The aircraft were created to carry outsized cargo by expanding the fuselage of Boeing Stratocruisers or related aircraft — planes readily available as airlines switched from propeller-driven planes to jetliners.

When the first such plane was created, one observer said it looked like a Pregnant Guppy, and the name stuck.

Early on, its work included carrying Saturn IV rocket parts to Florida's Cape Canaveral, replacing a two-week barge trip that sometimes damaged the rockets.

Elliott said some experts have concluded that without the work of the Guppy, the U.S. might not have fulfilled President Kennedy's goal of putting an American on the moon by the end of the 1960s.

Four airplanes of a larger version, the Super Guppy, were made.

Elliott, who'll be a flight engineer on this mission, said the current Guppy rolled off a Boeing production line in 1957, although many of its parts have been modified or replaced.

Its specialty, he said, is carrying objects that are large but not heavy — a good fit for NASA, which moves aircraft and space-related components.
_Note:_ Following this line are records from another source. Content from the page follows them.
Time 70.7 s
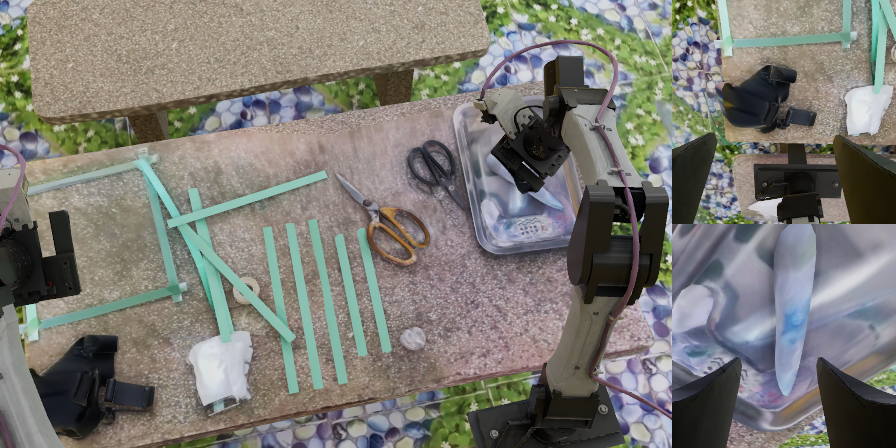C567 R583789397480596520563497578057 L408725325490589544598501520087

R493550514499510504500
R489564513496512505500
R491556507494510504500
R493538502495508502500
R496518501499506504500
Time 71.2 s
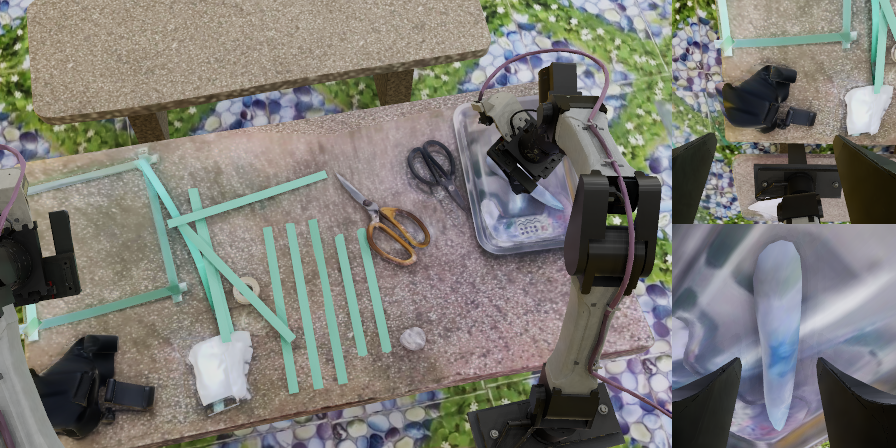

"There are new aircraft that could replace it, but we don't have the budget for that," Elliott said.

NASA got the current Super Guppy from the European Space Agency in 1997 under terms of an international-space-station barter agreement.

The plane previously had been used by Airbus to move aircraft pieces among manufacturing sites in France, Germany and the United Kingdom.

Although the Super Guppy operates out of Houston, it spends its downtime across the state in El Paso, where the dry desert air helps preserve the plane.

The 2,400-mile trip to Seattle will be a series of hops that should take 2 ½ days, with the plane cruising at about 250 mph. An additional day has been added into its schedule in case the plane is delayed by bad weather.